How IFS changed my Life in a 50 minute Hour
Updated: Apr 8
The Story of how IFS Changed my Life
I need to begin with a little bit of background to help you understand better the aligning forces behind the moment I was hooked. In childhood, many things happened that were followed by explanations of why my understanding of them was wrong. I was told I was loved and yet violence and neglect were the norms. I was also in a graduate program for studio fine arts with a studio advisor I did not connect with.
The impetus of the story was that my father had passed away and I had just created the most talked-about art installation of my life. People were stopping me in the halls, emailing me and one person even stopped me on the street, all to go on about how impactful my work was! I was feeling kind of like an art star for a few days, full of pride and hope and belief that my core was ‘good’. Everything changed in a matter of a moment when I had my critique with my advisor on the installation. (In hindsight I wonder if my mother waiting for me off in another area had anything to do with my reaction.) She asked me to talk about the piece, which I am recalling I mostly talked about what I would change after seeing it installed in the space. Perhaps I was glowing and was trying to be modest, but I was still feeling pretty good about what I had done. After speaking about my work for a few minutes, my advisor replied with the most incongruent feedback for which I was not prepared. Again, in hindsight, I believe that with the death of my father and the history of expecting one thing and receiving another, I had an intensely visceral reaction to her words; “Obviously you do not understand composition, or color theory or anything about installations. Rhythm, intent, where the eye goes… I don’t believe you have any idea what you are doing.” As she spoke, I could feel a heavy medieval metal helmet form at the top of my skull. It then closed in and around my head and neck with articulated visor pieces that banged down like Mel Brooks’s television show’s intro to Get Smart. I got a terrible headache immediately; so bad I could hardly see. We ended the critique a few minutes later because I was pretty much incapacitated with bodily sensations. This began my two-month journey seeking help to rid myself of excruciating pain between my neck and shoulders.
I saw massage therapists weekly, an acupuncturist weekly, an osteopath sometimes twice a week, a western medical doctor, I took tons of Tylenol, Motrin, aspirin, used topical anesthetics, drank alcohol super-fast, did yoga, used hot pads, ice, and a Thera cane. I could not find more than passing relief. The only thing that seemed to ease the pain for any length of time was Valium, which I thought was curious, and with my history of drug use quite dangerous. I blew through all my scholarship money for school on trying to get rid of this pain. It would wake me up at night and bring tears to my eyes if I turned my head at all. Then something happened that finally broke the miserable cycle of fleeting relief and overwhelming desperation.

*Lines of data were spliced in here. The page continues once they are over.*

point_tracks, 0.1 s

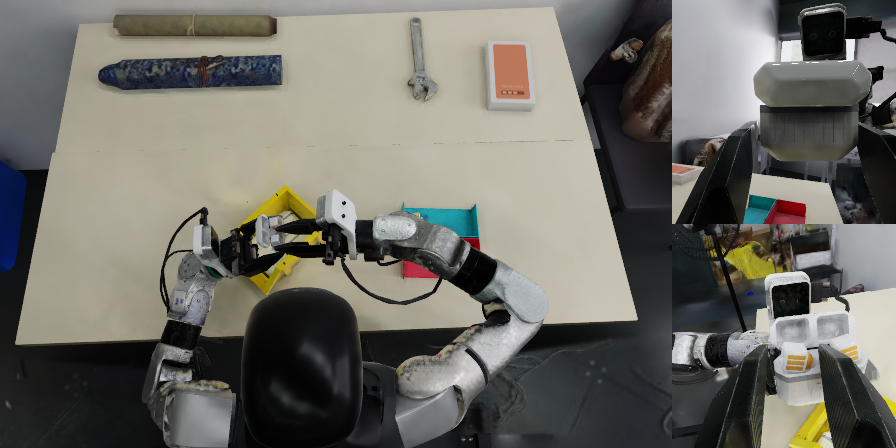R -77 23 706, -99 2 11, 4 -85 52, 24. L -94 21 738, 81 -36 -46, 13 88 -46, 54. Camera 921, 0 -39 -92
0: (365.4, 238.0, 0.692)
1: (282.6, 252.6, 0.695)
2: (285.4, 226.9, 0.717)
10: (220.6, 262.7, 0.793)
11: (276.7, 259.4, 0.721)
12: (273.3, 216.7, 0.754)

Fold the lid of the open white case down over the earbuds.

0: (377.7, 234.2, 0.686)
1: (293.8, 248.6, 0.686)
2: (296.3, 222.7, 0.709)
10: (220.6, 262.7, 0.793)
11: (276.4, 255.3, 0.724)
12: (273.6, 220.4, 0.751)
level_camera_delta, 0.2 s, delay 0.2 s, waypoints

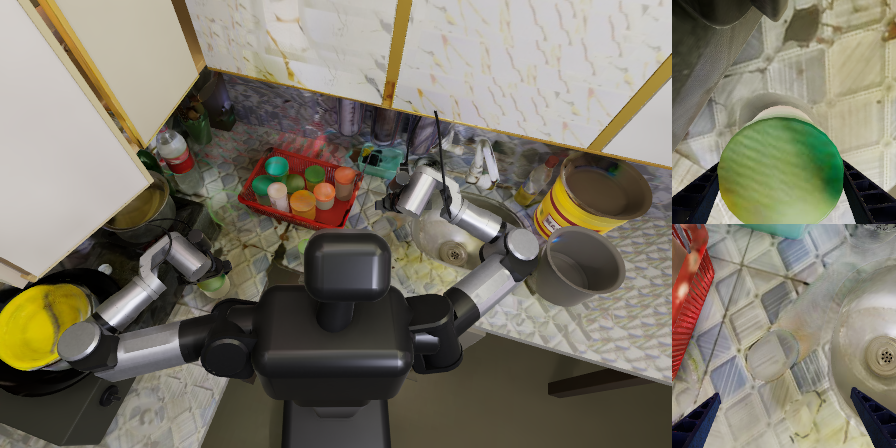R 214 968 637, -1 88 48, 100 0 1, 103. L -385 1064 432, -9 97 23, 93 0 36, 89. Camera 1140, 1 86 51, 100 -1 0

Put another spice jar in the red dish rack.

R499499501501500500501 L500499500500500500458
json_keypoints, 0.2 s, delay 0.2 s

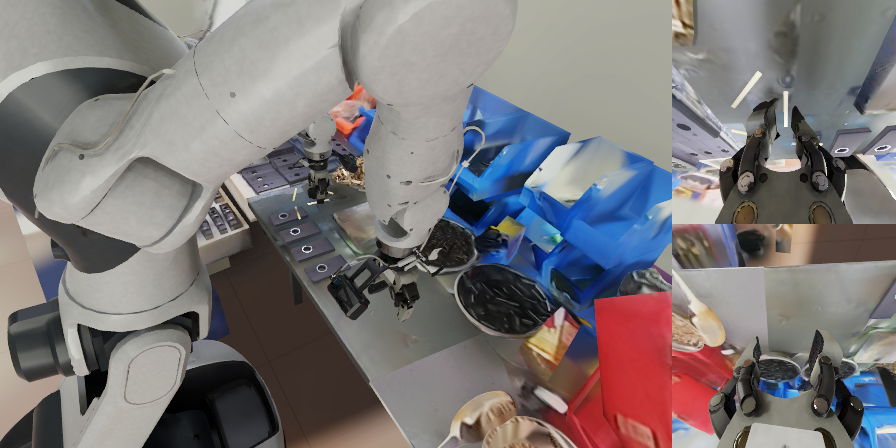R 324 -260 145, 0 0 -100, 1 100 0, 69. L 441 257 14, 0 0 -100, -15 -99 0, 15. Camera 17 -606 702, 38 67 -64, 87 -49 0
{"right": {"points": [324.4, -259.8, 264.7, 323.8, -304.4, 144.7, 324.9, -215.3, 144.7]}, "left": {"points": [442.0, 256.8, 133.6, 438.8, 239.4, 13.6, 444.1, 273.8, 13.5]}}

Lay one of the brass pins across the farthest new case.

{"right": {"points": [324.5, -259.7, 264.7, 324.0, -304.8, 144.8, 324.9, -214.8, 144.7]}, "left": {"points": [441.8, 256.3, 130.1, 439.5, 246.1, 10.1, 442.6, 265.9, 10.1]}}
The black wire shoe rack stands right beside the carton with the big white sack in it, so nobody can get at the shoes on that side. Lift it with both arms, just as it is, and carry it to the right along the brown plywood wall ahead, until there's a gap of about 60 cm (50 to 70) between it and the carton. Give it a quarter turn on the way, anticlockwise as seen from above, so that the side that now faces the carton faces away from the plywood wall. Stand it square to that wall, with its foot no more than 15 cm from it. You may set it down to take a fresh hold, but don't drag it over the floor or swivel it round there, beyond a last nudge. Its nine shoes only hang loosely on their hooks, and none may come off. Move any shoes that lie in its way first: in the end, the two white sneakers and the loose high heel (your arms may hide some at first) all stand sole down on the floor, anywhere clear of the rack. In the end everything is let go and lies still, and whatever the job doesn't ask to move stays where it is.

I was at my osteopath’s office laying on my back with my eyes closed while we talked, and she worked on me. For the first time, someone suggested that I stop running from the pain and ease into it. I told her I would do anything and was putting out to the Universe that I was willing to do anything. What happened next was otherworldly. She asked in an offhanded way (which later she told me she thought we were dancing around it), “Do you have a history of sexual abuse?”
Like the articulated helmet I described earlier, but this time made of glass, an egg-like pod sort of form started to envelop my body from behind me. It started to enclose my entire body because my answer to the osteopath was going to be “no”. I had had some sexual abuse, but nothing that I would have thought would be serious enough to do with what was going on. So in the very same instant that I was preparing to reply “no”, this clear capsule (like in movies when people do space travel for long periods they put them in something similar) started to surround and enclose my body. To this day I cannot identify what was happening inside me at that moment, but I leaped right off the table and ran across the room into the corner of the windows. I tucked my body into the corner, like a bird in a windowsill trying to get outside. I shook and trembled so badly I could hardly stand, and then I started laughing! There was no surprise when she told me I need some psychological help.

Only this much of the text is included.